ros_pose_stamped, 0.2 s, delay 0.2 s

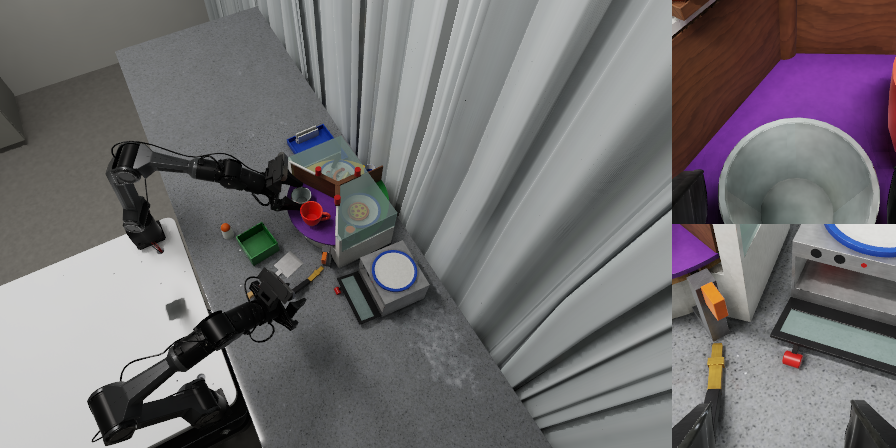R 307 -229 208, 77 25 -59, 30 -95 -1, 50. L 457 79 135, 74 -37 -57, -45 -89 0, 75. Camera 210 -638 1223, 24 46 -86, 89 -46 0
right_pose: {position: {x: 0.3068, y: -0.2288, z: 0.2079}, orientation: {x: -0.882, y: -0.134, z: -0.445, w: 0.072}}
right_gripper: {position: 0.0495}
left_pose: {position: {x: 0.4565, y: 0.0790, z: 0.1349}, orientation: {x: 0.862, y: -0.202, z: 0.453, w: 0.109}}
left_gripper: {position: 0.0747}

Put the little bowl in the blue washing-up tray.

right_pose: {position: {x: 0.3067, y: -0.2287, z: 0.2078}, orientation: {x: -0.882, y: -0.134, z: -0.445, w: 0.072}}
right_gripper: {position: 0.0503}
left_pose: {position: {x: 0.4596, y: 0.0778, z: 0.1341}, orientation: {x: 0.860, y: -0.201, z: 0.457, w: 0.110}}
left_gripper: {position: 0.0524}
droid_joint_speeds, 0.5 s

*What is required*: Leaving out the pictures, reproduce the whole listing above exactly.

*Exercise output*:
ros_pose_stamped, 0.2 s, delay 0.2 s

R 307 -229 208, 77 25 -59, 30 -95 -1, 50. L 457 79 135, 74 -37 -57, -45 -89 0, 75. Camera 210 -638 1223, 24 46 -86, 89 -46 0
right_pose: {position: {x: 0.3068, y: -0.2288, z: 0.2079}, orientation: {x: -0.882, y: -0.134, z: -0.445, w: 0.072}}
right_gripper: {position: 0.0495}
left_pose: {position: {x: 0.4565, y: 0.0790, z: 0.1349}, orientation: {x: 0.862, y: -0.202, z: 0.453, w: 0.109}}
left_gripper: {position: 0.0747}

Put the little bowl in the blue washing-up tray.

right_pose: {position: {x: 0.3067, y: -0.2287, z: 0.2078}, orientation: {x: -0.882, y: -0.134, z: -0.445, w: 0.072}}
right_gripper: {position: 0.0503}
left_pose: {position: {x: 0.4596, y: 0.0778, z: 0.1341}, orientation: {x: 0.860, y: -0.201, z: 0.457, w: 0.110}}
left_gripper: {position: 0.0524}
droid_joint_speeds, 0.5 s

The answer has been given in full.